Rearing Today's Child by Judy Lyden


We all love to stand on our own self made stages and pontificate - especially to children. "You will because I say so!" That works with little kids up to the age of about four. At four a child reaches a little age of reason, and can actually differentiate between a parent who is full of words and not a lot of actions, and a parent who means business because they have the actions to back them up. At this point, the child loses a certain respect for the adult in charge who is merely a "pontificater" yelling directions from an armchair.

Want to know why a child begins to forge out on his own to accomplish his life? Because as the child sees it, he's never going to get what he needs from the armchair parent. It's a wide and common point of view. "Mom and dad are too busy with their own life and their own recreation, so I'm going to take charge and do what I want."

Parents think it's natural for their words to be sacrosanct. Words are only sacrosanct if a parent can back it up. "Clean your room," yells the angry parent. The child looks at the parent in the armchair watching TV. The house is a mess, the kitchen piled with dishes, the laundry cascading over the side of the sofa. What is one clean room going to do for this chaos? muses the astute child.

"All you eat is junk," screams the parent to the child who is eating the last of the cookies and ice cream." Well, if you didn't buy it, the child couldn't eat it. And why did you buy it if not to eat?

"You're getting fat," denounces the parent to the child, and the child wonders what the last three nights of restaurant food was all about if mom or dad was really interested in the child's weight. The child also eyeballs the parent who is cascading out of a larger size.

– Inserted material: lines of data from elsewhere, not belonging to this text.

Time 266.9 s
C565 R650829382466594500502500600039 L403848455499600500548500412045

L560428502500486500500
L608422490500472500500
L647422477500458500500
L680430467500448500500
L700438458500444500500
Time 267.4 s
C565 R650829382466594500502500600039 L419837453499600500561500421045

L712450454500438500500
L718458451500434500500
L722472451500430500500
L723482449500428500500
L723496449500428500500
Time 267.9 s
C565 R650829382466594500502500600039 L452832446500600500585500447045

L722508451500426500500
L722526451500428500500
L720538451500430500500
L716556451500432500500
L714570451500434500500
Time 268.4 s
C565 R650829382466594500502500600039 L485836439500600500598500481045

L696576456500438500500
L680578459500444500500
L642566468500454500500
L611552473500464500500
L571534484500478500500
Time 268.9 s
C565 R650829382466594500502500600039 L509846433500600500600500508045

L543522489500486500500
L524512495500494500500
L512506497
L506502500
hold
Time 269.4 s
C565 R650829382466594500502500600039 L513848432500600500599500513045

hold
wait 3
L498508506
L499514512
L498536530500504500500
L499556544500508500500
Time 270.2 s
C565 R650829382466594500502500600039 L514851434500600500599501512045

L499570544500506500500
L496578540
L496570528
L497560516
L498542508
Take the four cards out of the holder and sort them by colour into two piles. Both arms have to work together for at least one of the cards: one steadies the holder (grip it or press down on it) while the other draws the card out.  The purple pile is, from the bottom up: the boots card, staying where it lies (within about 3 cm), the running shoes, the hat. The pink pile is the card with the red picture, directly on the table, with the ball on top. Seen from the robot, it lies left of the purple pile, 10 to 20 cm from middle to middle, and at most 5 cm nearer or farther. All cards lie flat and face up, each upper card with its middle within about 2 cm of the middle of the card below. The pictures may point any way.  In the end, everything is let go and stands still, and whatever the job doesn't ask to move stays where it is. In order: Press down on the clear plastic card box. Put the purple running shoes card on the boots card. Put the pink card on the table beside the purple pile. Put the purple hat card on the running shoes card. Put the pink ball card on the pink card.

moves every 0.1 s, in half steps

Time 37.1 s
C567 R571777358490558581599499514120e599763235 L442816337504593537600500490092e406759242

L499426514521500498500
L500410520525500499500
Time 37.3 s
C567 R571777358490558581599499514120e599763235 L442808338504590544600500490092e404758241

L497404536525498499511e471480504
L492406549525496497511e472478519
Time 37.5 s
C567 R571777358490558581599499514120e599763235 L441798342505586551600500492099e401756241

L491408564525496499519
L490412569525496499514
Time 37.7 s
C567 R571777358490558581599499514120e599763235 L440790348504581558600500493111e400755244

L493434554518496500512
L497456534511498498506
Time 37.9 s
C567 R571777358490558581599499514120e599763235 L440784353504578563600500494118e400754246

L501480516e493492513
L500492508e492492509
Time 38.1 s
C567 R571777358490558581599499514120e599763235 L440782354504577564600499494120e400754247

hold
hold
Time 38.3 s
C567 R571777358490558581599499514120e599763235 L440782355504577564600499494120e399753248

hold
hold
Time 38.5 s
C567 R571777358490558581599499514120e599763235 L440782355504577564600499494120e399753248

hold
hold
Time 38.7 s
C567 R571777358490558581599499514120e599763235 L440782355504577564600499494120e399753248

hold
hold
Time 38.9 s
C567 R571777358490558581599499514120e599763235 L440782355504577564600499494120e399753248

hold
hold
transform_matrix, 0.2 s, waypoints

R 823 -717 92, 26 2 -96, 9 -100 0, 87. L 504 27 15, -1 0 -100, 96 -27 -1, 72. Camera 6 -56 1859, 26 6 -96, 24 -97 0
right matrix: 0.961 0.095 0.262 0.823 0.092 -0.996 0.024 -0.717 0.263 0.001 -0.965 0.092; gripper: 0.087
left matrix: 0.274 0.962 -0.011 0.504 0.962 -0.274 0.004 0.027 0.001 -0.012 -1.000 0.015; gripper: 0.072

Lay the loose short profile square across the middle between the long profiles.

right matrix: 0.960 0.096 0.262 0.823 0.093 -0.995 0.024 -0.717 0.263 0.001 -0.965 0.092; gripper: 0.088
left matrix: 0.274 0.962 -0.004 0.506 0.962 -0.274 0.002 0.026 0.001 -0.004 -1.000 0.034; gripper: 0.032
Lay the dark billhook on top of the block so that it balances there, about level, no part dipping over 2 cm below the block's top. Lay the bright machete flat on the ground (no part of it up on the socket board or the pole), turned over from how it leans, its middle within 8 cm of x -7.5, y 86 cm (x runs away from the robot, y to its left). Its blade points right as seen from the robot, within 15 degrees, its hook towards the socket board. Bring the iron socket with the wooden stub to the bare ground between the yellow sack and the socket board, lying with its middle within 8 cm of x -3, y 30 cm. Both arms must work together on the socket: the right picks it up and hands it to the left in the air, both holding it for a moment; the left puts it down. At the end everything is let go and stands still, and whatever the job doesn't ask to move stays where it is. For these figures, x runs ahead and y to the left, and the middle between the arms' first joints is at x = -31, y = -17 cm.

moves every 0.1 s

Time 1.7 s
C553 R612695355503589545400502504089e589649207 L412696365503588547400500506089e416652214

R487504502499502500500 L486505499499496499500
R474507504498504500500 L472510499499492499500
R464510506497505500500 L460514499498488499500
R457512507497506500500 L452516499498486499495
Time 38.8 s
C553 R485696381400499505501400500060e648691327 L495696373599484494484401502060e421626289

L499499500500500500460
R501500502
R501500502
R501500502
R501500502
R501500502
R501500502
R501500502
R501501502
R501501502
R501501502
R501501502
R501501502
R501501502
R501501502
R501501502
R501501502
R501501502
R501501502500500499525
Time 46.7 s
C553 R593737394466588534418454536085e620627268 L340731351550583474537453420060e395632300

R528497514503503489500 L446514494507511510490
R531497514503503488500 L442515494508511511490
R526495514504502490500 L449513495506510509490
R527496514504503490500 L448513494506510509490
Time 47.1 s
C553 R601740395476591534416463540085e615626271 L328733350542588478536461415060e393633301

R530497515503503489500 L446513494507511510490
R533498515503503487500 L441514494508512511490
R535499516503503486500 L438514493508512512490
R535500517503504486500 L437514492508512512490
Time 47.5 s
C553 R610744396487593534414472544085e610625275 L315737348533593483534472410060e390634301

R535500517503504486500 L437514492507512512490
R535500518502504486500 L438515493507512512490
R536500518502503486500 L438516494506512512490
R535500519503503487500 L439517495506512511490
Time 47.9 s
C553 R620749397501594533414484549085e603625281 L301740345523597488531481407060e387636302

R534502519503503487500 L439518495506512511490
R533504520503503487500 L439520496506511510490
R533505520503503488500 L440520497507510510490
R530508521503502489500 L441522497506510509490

It begins in very early childhood when parents make mistake after mistake with their child - right in front of the child - as if the child is brainless and won't see or know what is happening or why. In our life as models we have to review the picture we are creating for the learning child.

Look at religious models. Pomp and circumstance railing from the pulpit about the abuse of riches and the need to give to the poor; then they get back into their Cadillac and Lincoln or Mercedes and drive back to the five bedroom homes in the best part of town. It sure doesn't work for me.

When Mother Theresa brought people to her point of view, she moved quietly into a neighborhood and did good deeds quietly. She and her sisters went about like invisible soldiers making things right, feeding, nurturing, giving selflessly to the poor.

Like Mother Theresa, our job as parents should be just as quiet, just as soldier-like, and just as selfless.

When you tell a child to listen, do you really have something to say that is going to build him up, to make his life better? Or is what you have to say simply critical and negative. Do you scold without teaching? Do you nag without a plan? Do you demand without an arsenal of successful deeds in your own court?

Looking back on our own arsenal of deeds, what successes can we boast of that would be models that our children can use as stepping stones to success in their own lives? Was I faithful to the promises I made and to whom? Was I careful in matters that unified my family and made it stronger? What were my life goals, and how did my children see me working to make those goals come to life for the sake of my family?

Rearing children is letting the child - when the child is ready. It means pulling back on the care taking at the right time and letting the child begin to enter the world a little at a time until he has the ability to care for himself. He will rise and fall in his trials, and that's where good parenting comes in. If a parent gives a child a task, the parent can only expect that the child will succeed a little at a time...and this becomes a teachable moment.

And letting a child fall on their face is fine if the subject is minor like the failure of a new recipe or buying the wrong size dress. These are easily fixable and easily forgotten. But letting children be publicly rude, fail repeatedly in school, hang out with questionable friends is not teaching...it's letting the whole child go. It brings nothing but heartache for the child.

When parents miss the big steps with young children, they will also miss the big steps with the adolescent child. A child wants to drop out of school, drive the family car without a track record of responsible behavior, date a steady boy or girl friend who has questionable values and the parent just caves.

Just caving in is a learned experience that comes with allowing very young children to misbehave and laughing it off as "independence." Then it's on to letting young children do what they want. By the time a child is sixteen, the child is ready to fall so hard on his or her face that pick up takes years instead of minutes to recover from; that's neglect.

Rearing and teaching children is no easy or simple task. Ask anyone who has done it for more than six weeks. But when the years are counted, it always comes out as the best work any person will do who has children. It is the most important job anyone will do in their life time. And like Mother Theresa's quiet soldiers, it takes a constant falling and rising from the parent as well as the child to succeed. It begins with a positivism that says I can do this. And it continues with a do rather than say mentality.

2 comments:

Anonymous said...

This one just smacked me in the face! I have been scolding a lot lately for poor behavior, but not discussing with her. Thank you. I needed this one!

Anonymous said...

Good article. Unfortunately, many parents begin raising their children having had no real nurturing in their own upbringing. It's a do the best you can with the information and experience that you have at the moment. How do you explain the parent who seems to have done all the right things only to have her child resist and rebel, arriving at a lifestyle totally foreign to which he was raised?